Une des caractéristiques de l’ethnocentrisme est l’incapacité à envisager que la vérité puisse exister en dehors des cadres interprétatifs sur lesquels s’appuie son jugement. Celui-la peut aller d’un aspect conservateur, voire réactionnaire et néocolonialiste à un jugement en apparence guidé par la prudence et l’esprit rationnel – mais d’une indéniable coloration scientiste.
Le cas qui nous occupe ici est intéressant à plus d’un titre puisqu’il met en rapport sciences ‘dures’ – à savoir réputés objectives et inattaquables quant à leur adéquation à la réalité – et sciences humaines – dont le déclin irréversible de l’humanisme remettrait en question la validité. D’autre part, nous retrouvons sous la guise de l’ethnocentrisme ce que nous avons abordé à plusieurs reprises dans ces « Feuillets africains » : la superbe occidentale lorsqu’il est question d’appréhender l’Afrique en sortant des chemins battus du néocolonialisme.
On doit aux ethnologues Marcel Griaule et Germaine Dieterlen le retour et le début de l’effacement d’un impensé de la culture occidentale, depuis l’époque romaine, selon lequel l’Afrique a disparu des cartes mentales depuis que la triade Asie-Lybie-Europe a été remplacée par l’opposition dyadique Orient-Occident. L’Afrique s’est fondue dans l’Orient fourre-tout de l’imaginaire pour ne réapparaître qu’à l’époque moderne, notamment chez les ethnologues.
Ainsi Marcel Griaule et Germaine Dieterlen ont-ils rendu célèbres les Dogons – et réciproquement – ce peuple installé depuis le XIVe siècle au Mali pour éviter l’islamisation et dont l’animisme s’appuie sur une mythologie et une cosmogonie riches et complexes.

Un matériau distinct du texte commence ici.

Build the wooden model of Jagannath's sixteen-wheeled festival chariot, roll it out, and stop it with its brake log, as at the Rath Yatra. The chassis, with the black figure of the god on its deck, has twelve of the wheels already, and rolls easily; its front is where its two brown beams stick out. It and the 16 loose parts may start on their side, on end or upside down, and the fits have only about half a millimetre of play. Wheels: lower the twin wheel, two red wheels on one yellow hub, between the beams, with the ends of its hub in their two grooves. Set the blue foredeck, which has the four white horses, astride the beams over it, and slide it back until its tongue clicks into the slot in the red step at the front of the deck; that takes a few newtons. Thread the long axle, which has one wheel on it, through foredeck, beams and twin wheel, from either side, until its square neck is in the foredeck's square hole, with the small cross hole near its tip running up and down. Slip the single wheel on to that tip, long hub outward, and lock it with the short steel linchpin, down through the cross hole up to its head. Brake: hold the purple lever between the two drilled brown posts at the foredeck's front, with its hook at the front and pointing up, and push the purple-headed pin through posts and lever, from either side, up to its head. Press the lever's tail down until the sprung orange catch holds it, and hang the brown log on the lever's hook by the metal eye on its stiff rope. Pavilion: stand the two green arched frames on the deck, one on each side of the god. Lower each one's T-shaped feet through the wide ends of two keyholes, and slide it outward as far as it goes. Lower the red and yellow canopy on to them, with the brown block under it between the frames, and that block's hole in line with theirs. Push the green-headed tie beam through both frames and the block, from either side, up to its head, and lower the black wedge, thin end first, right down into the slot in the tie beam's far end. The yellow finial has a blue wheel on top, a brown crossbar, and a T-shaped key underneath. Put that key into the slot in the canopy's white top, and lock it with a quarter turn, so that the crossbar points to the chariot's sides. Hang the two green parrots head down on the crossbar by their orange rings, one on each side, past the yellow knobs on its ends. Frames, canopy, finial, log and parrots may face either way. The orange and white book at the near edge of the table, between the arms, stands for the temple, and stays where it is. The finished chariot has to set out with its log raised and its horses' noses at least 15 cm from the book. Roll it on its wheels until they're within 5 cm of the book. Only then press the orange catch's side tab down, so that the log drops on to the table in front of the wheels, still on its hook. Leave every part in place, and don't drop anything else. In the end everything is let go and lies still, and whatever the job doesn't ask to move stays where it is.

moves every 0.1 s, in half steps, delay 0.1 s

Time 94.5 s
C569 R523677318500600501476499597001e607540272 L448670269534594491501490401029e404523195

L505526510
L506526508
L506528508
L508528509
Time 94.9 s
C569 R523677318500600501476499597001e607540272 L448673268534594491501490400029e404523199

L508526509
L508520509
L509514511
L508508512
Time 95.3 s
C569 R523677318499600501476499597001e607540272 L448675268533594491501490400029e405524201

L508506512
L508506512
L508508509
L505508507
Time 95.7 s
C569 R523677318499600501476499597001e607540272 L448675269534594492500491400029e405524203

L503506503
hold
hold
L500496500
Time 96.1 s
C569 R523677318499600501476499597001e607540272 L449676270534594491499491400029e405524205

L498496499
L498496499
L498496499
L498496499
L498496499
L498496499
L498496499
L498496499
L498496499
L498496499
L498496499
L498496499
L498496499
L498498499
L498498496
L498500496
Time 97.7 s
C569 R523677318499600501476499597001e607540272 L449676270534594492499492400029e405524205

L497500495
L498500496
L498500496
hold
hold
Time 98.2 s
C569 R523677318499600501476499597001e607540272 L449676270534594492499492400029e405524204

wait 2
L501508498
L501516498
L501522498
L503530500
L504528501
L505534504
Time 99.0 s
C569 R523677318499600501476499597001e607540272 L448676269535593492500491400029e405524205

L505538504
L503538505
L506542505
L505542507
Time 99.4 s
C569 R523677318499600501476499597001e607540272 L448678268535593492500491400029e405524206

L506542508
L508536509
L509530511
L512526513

On a bien du mal à concevoir, ou alors on ne conçoit que trop bien, comment la pensée des supposés primitifs peut encore être considérée comme une pensée primitive après les travaux des ethnologues et la parution, notamment, de La pensée sauvage de Claude Lévi-Strauss en 1962… Il y expliqua en effet que chez tout peuple peut se rencontrer la pensée à l’état sauvage et que la distinction entre ‘civilisés’ et ‘sauvages’ n’est pas cardinale. Chez les premiers, la pensée sauvage a simplement été modifiée à des fins de rendement. En prouvant que la science n’est pas l’apanage de quelques peuples mais une caractéristique universelle de l’humanité dans l’espace et dans le temps, Lévi-Strauss a démontré que tous les aspects de l’esprit humain dont la science, la philosophie, la religion, l’art et la mythologie se rejoignent, chez les divers peuples, dans la même quête de connaissance.
En étudiant la mythologie dogon sous ses différents aspects, Marcel Griaule et Germaine Dieterlen y ont révélé la place centrale jouée par l’étoile Sirius.